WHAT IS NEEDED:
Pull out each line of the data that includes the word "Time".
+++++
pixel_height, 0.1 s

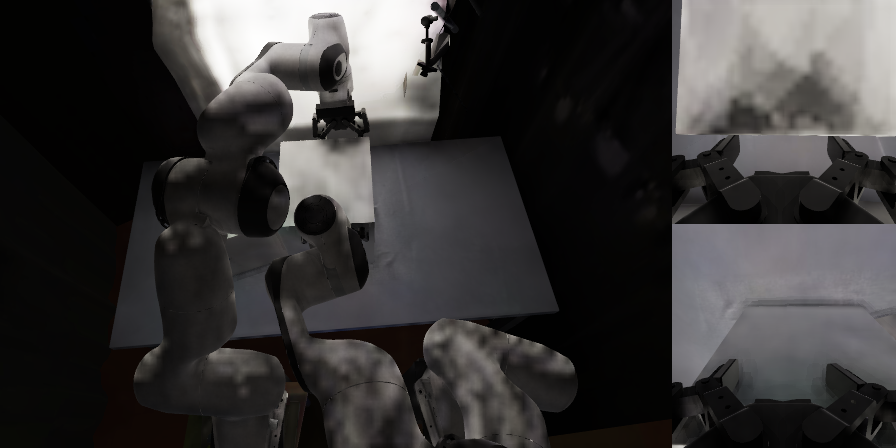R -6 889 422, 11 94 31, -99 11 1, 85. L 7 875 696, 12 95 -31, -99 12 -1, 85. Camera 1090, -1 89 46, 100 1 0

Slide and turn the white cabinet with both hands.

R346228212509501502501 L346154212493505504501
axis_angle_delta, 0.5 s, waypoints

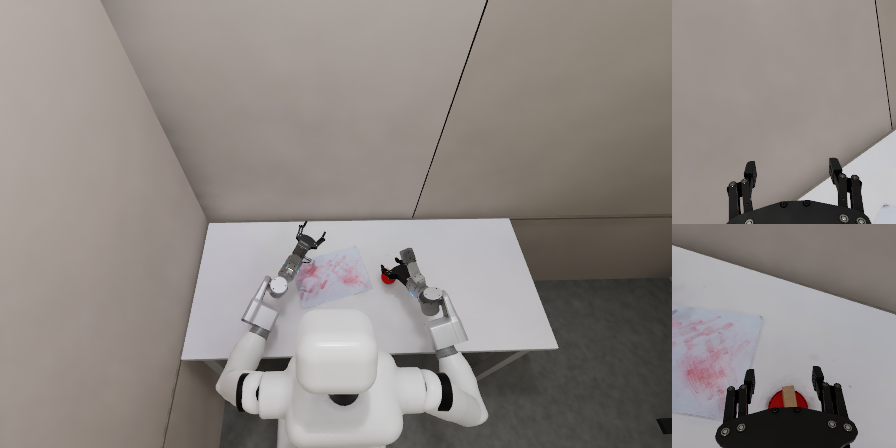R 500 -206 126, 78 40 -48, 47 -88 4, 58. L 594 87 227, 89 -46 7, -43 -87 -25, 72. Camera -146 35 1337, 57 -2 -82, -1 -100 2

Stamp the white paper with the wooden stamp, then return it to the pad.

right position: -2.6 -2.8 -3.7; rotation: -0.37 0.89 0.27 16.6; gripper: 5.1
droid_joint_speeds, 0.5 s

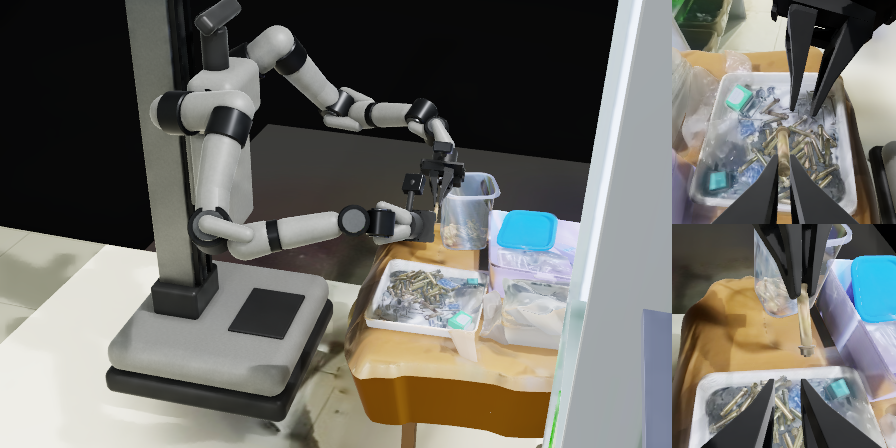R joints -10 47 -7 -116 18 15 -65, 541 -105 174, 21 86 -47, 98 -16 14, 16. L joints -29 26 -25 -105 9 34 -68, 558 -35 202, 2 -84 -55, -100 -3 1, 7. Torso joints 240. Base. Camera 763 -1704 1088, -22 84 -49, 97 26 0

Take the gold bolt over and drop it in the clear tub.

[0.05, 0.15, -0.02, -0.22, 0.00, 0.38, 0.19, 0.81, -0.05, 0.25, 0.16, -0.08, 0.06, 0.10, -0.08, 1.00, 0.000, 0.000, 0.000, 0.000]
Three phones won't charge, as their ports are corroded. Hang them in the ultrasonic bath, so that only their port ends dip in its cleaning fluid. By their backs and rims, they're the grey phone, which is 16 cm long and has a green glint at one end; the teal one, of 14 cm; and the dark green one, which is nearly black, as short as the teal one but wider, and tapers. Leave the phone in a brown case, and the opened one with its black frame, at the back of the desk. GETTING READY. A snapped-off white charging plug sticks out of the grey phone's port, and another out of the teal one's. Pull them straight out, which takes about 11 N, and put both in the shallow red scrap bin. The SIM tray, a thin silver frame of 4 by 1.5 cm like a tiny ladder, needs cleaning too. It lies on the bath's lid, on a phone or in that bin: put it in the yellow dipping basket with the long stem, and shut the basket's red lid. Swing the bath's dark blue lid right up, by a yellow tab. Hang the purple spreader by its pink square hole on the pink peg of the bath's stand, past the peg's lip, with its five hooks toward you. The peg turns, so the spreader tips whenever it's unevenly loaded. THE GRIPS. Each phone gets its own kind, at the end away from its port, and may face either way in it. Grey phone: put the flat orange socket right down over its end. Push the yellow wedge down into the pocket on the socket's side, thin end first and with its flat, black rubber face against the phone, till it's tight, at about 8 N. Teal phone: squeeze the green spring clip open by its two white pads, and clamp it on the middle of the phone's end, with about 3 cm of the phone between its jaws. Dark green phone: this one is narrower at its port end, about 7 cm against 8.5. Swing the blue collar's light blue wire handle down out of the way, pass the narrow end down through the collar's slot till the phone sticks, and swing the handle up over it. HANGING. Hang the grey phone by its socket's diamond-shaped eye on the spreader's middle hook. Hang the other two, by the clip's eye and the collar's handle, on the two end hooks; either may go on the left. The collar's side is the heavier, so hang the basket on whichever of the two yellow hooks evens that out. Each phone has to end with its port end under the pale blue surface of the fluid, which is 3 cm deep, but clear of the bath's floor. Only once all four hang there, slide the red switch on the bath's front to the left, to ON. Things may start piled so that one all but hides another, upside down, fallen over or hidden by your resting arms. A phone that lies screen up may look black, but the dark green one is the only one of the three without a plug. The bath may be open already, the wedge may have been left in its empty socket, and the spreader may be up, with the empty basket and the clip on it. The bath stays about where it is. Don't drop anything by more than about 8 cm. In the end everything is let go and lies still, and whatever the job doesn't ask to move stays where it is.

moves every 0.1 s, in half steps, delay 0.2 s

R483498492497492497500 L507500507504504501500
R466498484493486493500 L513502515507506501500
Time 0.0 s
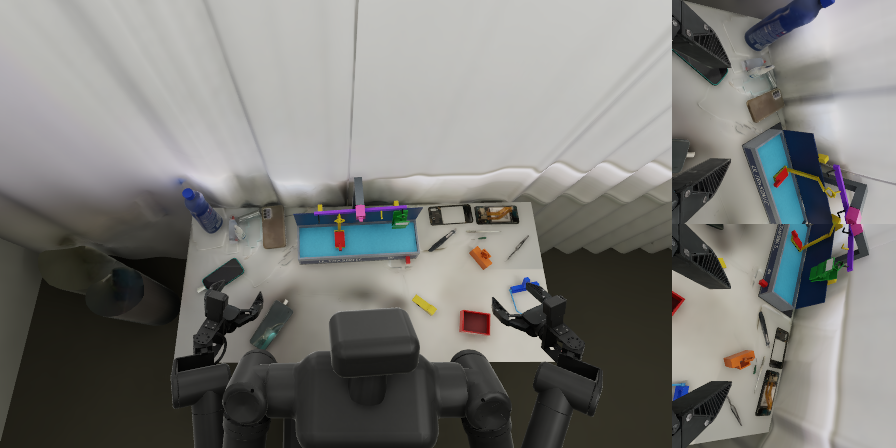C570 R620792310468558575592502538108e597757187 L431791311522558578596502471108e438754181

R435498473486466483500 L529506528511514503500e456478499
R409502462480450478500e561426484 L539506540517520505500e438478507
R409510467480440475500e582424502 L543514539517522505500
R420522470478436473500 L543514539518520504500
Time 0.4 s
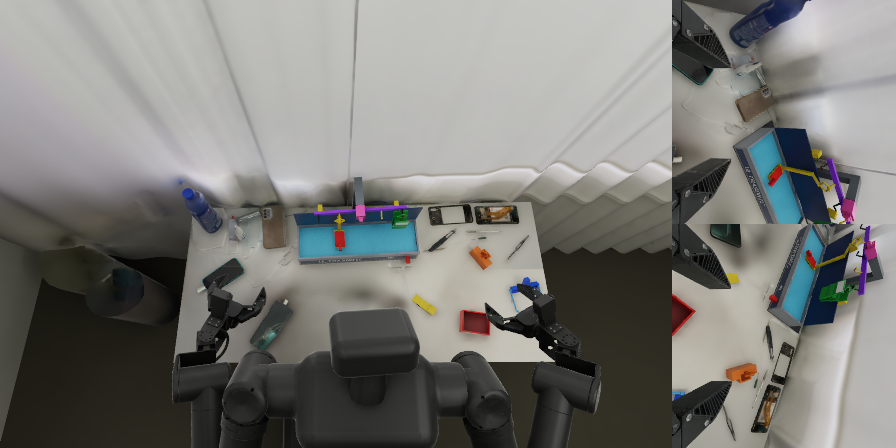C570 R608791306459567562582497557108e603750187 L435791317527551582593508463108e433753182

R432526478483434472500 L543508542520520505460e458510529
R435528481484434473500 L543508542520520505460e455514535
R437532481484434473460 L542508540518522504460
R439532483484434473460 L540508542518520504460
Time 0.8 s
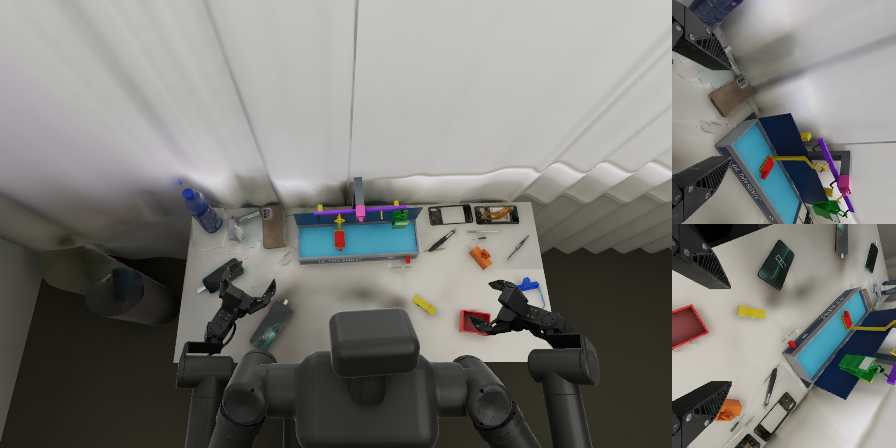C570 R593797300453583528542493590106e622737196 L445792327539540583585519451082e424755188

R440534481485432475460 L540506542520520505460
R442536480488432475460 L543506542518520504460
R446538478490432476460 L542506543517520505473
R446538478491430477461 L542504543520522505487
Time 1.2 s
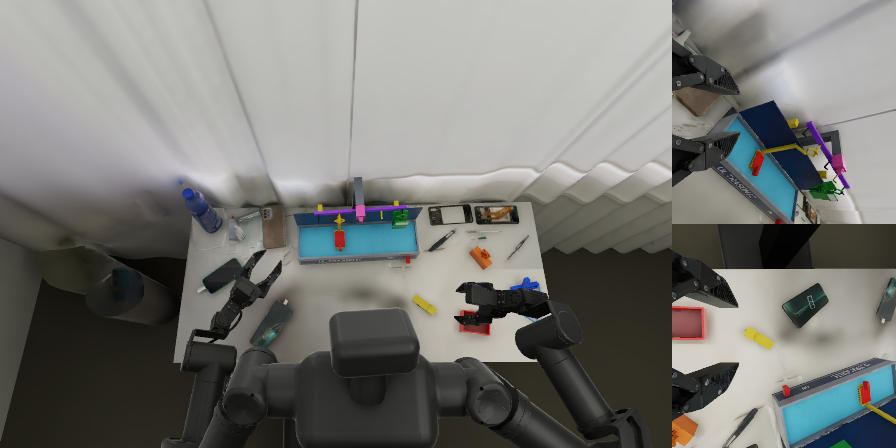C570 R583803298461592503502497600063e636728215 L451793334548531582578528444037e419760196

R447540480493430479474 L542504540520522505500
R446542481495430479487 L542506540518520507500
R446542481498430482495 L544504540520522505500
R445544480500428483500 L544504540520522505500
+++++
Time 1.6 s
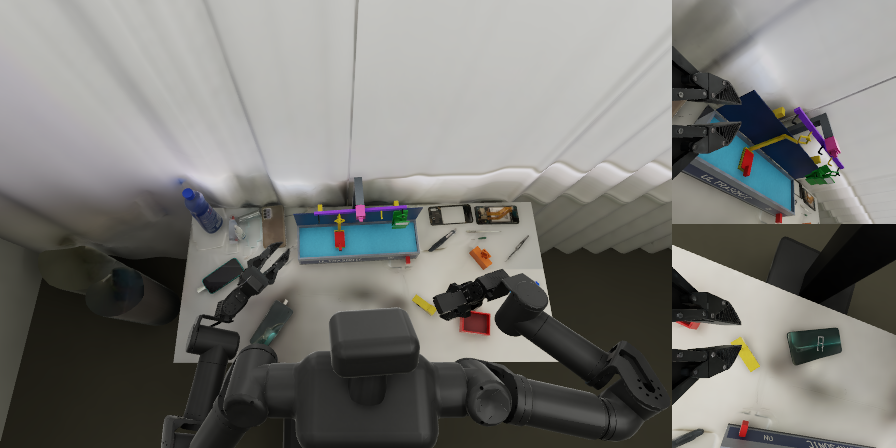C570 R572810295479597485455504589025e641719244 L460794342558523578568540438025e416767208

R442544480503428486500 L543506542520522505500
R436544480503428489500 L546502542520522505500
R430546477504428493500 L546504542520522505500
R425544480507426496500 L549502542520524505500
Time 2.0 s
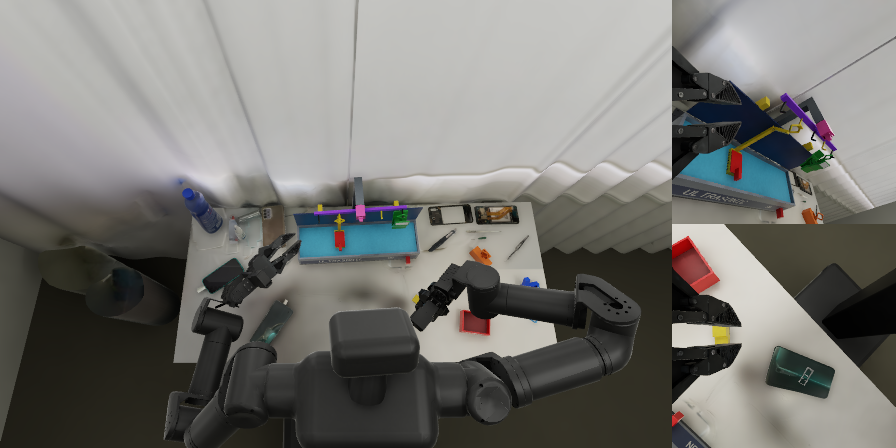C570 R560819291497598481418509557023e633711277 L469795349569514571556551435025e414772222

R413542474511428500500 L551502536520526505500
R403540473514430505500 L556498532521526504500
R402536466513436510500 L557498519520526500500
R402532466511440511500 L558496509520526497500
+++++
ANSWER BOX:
Time 0.0 s
Time 0.4 s
Time 0.8 s
Time 1.2 s
Time 1.6 s
Time 2.0 s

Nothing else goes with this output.